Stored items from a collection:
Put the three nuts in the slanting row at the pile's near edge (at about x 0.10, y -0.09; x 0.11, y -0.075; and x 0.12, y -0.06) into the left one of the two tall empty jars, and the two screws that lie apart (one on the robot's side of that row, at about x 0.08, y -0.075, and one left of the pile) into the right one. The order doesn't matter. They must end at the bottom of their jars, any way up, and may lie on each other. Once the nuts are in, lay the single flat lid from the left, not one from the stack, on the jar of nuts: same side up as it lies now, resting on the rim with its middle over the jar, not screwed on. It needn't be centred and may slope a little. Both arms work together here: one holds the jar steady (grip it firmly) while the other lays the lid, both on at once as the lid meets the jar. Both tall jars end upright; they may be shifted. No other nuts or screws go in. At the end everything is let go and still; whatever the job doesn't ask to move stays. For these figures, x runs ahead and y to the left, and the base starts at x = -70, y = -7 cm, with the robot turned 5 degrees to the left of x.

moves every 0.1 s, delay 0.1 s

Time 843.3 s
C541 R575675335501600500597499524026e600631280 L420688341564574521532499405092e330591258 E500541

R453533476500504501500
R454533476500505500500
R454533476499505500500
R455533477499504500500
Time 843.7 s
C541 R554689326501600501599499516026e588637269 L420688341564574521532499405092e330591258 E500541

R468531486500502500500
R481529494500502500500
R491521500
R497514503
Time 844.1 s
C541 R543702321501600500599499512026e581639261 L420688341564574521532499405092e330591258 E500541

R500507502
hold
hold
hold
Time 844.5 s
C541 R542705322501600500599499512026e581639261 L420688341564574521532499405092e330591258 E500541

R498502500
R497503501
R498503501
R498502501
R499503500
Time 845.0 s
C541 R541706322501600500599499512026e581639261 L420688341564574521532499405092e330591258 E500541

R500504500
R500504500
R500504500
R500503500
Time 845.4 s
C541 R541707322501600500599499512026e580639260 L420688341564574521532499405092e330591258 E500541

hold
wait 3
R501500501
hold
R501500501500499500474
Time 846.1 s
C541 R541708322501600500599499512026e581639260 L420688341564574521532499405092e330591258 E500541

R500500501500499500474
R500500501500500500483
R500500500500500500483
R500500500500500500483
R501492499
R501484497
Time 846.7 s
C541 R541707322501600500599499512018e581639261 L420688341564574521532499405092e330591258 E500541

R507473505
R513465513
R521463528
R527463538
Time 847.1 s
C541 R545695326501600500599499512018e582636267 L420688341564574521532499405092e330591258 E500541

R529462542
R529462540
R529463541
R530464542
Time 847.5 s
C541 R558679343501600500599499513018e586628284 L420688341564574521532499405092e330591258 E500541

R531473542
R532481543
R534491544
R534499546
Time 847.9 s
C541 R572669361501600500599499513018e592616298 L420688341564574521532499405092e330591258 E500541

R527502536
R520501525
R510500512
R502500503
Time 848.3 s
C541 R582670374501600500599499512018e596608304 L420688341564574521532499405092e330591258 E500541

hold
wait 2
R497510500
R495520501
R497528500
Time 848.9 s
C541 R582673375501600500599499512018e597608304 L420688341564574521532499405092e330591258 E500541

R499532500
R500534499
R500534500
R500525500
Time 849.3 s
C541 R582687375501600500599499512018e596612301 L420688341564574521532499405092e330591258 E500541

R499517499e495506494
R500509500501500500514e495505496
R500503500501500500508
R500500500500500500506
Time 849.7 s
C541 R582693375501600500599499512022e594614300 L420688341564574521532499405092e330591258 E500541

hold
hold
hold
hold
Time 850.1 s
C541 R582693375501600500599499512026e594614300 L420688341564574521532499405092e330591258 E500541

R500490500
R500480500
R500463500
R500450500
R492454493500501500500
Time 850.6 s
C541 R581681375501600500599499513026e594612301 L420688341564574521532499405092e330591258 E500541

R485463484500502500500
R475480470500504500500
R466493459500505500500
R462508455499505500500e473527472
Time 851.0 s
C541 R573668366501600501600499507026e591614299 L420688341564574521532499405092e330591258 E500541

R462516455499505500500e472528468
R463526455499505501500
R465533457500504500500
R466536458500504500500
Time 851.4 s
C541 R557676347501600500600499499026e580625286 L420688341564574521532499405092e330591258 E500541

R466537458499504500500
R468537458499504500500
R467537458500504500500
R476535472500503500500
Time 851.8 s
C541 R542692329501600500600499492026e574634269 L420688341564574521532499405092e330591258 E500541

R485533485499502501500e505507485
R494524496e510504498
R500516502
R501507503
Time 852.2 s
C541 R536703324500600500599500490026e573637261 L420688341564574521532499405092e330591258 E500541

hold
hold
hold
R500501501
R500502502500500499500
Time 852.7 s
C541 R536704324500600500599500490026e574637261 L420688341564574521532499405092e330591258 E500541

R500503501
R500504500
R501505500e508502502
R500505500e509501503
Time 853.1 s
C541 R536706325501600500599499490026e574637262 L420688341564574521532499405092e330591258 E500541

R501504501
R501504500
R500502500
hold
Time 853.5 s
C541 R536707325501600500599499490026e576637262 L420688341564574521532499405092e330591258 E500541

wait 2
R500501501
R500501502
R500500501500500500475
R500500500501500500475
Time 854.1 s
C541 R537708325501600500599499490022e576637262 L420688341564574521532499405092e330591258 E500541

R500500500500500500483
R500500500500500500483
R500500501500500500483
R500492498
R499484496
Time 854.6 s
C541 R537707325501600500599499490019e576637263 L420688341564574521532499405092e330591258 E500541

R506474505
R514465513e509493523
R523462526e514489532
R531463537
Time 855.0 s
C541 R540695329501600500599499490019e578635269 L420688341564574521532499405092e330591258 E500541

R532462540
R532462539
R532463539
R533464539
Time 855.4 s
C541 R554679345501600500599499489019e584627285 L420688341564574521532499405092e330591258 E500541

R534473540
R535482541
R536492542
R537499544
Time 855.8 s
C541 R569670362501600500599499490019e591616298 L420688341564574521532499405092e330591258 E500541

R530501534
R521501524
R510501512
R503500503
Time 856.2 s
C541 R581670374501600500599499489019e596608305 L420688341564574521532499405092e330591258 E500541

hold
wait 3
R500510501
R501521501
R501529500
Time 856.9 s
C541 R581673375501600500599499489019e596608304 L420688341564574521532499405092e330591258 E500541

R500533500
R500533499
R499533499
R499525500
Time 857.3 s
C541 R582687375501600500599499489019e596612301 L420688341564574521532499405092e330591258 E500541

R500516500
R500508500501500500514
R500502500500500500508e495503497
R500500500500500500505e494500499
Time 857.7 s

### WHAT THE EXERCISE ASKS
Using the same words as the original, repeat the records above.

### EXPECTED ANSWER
Put the three nuts in the slanting row at the pile's near edge (at about x 0.10, y -0.09; x 0.11, y -0.075; and x 0.12, y -0.06) into the left one of the two tall empty jars, and the two screws that lie apart (one on the robot's side of that row, at about x 0.08, y -0.075, and one left of the pile) into the right one. The order doesn't matter. They must end at the bottom of their jars, any way up, and may lie on each other. Once the nuts are in, lay the single flat lid from the left, not one from the stack, on the jar of nuts: same side up as it lies now, resting on the rim with its middle over the jar, not screwed on. It needn't be centred and may slope a little. Both arms work together here: one holds the jar steady (grip it firmly) while the other lays the lid, both on at once as the lid meets the jar. Both tall jars end upright; they may be shifted. No other nuts or screws go in. At the end everything is let go and still; whatever the job doesn't ask to move stays. For these figures, x runs ahead and y to the left, and the base starts at x = -70, y = -7 cm, with the robot turned 5 degrees to the left of x.

moves every 0.1 s, delay 0.1 s

Time 843.3 s
C541 R575675335501600500597499524026e600631280 L420688341564574521532499405092e330591258 E500541

R453533476500504501500
R454533476500505500500
R454533476499505500500
R455533477499504500500
Time 843.7 s
C541 R554689326501600501599499516026e588637269 L420688341564574521532499405092e330591258 E500541

R468531486500502500500
R481529494500502500500
R491521500
R497514503
Time 844.1 s
C541 R543702321501600500599499512026e581639261 L420688341564574521532499405092e330591258 E500541

R500507502
hold
hold
hold
Time 844.5 s
C541 R542705322501600500599499512026e581639261 L420688341564574521532499405092e330591258 E500541

R498502500
R497503501
R498503501
R498502501
R499503500
Time 845.0 s
C541 R541706322501600500599499512026e581639261 L420688341564574521532499405092e330591258 E500541

R500504500
R500504500
R500504500
R500503500
Time 845.4 s
C541 R541707322501600500599499512026e580639260 L420688341564574521532499405092e330591258 E500541

hold
wait 3
R501500501
hold
R501500501500499500474
Time 846.1 s
C541 R541708322501600500599499512026e581639260 L420688341564574521532499405092e330591258 E500541

R500500501500499500474
R500500501500500500483
R500500500500500500483
R500500500500500500483
R501492499
R501484497
Time 846.7 s
C541 R541707322501600500599499512018e581639261 L420688341564574521532499405092e330591258 E500541

R507473505
R513465513
R521463528
R527463538
Time 847.1 s
C541 R545695326501600500599499512018e582636267 L420688341564574521532499405092e330591258 E500541

R529462542
R529462540
R529463541
R530464542
Time 847.5 s
C541 R558679343501600500599499513018e586628284 L420688341564574521532499405092e330591258 E500541

R531473542
R532481543
R534491544
R534499546
Time 847.9 s
C541 R572669361501600500599499513018e592616298 L420688341564574521532499405092e330591258 E500541

R527502536
R520501525
R510500512
R502500503
Time 848.3 s
C541 R582670374501600500599499512018e596608304 L420688341564574521532499405092e330591258 E500541

hold
wait 2
R497510500
R495520501
R497528500
Time 848.9 s
C541 R582673375501600500599499512018e597608304 L420688341564574521532499405092e330591258 E500541

R499532500
R500534499
R500534500
R500525500
Time 849.3 s
C541 R582687375501600500599499512018e596612301 L420688341564574521532499405092e330591258 E500541

R499517499e495506494
R500509500501500500514e495505496
R500503500501500500508
R500500500500500500506
Time 849.7 s
C541 R582693375501600500599499512022e594614300 L420688341564574521532499405092e330591258 E500541

hold
hold
hold
hold
Time 850.1 s
C541 R582693375501600500599499512026e594614300 L420688341564574521532499405092e330591258 E500541

R500490500
R500480500
R500463500
R500450500
R492454493500501500500
Time 850.6 s
C541 R581681375501600500599499513026e594612301 L420688341564574521532499405092e330591258 E500541

R485463484500502500500
R475480470500504500500
R466493459500505500500
R462508455499505500500e473527472
Time 851.0 s
C541 R573668366501600501600499507026e591614299 L420688341564574521532499405092e330591258 E500541

R462516455499505500500e472528468
R463526455499505501500
R465533457500504500500
R466536458500504500500
Time 851.4 s
C541 R557676347501600500600499499026e580625286 L420688341564574521532499405092e330591258 E500541

R466537458499504500500
R468537458499504500500
R467537458500504500500
R476535472500503500500
Time 851.8 s
C541 R542692329501600500600499492026e574634269 L420688341564574521532499405092e330591258 E500541

R485533485499502501500e505507485
R494524496e510504498
R500516502
R501507503
Time 852.2 s
C541 R536703324500600500599500490026e573637261 L420688341564574521532499405092e330591258 E500541

hold
hold
hold
R500501501
R500502502500500499500
Time 852.7 s
C541 R536704324500600500599500490026e574637261 L420688341564574521532499405092e330591258 E500541

R500503501
R500504500
R501505500e508502502
R500505500e509501503
Time 853.1 s
C541 R536706325501600500599499490026e574637262 L420688341564574521532499405092e330591258 E500541

R501504501
R501504500
R500502500
hold
Time 853.5 s
C541 R536707325501600500599499490026e576637262 L420688341564574521532499405092e330591258 E500541

wait 2
R500501501
R500501502
R500500501500500500475
R500500500501500500475
Time 854.1 s
C541 R537708325501600500599499490022e576637262 L420688341564574521532499405092e330591258 E500541

R500500500500500500483
R500500500500500500483
R500500501500500500483
R500492498
R499484496
Time 854.6 s
C541 R537707325501600500599499490019e576637263 L420688341564574521532499405092e330591258 E500541

R506474505
R514465513e509493523
R523462526e514489532
R531463537
Time 855.0 s
C541 R540695329501600500599499490019e578635269 L420688341564574521532499405092e330591258 E500541

R532462540
R532462539
R532463539
R533464539
Time 855.4 s
C541 R554679345501600500599499489019e584627285 L420688341564574521532499405092e330591258 E500541

R534473540
R535482541
R536492542
R537499544
Time 855.8 s
C541 R569670362501600500599499490019e591616298 L420688341564574521532499405092e330591258 E500541

R530501534
R521501524
R510501512
R503500503
Time 856.2 s
C541 R581670374501600500599499489019e596608305 L420688341564574521532499405092e330591258 E500541

hold
wait 3
R500510501
R501521501
R501529500
Time 856.9 s
C541 R581673375501600500599499489019e596608304 L420688341564574521532499405092e330591258 E500541

R500533500
R500533499
R499533499
R499525500
Time 857.3 s
C541 R582687375501600500599499489019e596612301 L420688341564574521532499405092e330591258 E500541

R500516500
R500508500501500500514
R500502500500500500508e495503497
R500500500500500500505e494500499
Time 857.7 s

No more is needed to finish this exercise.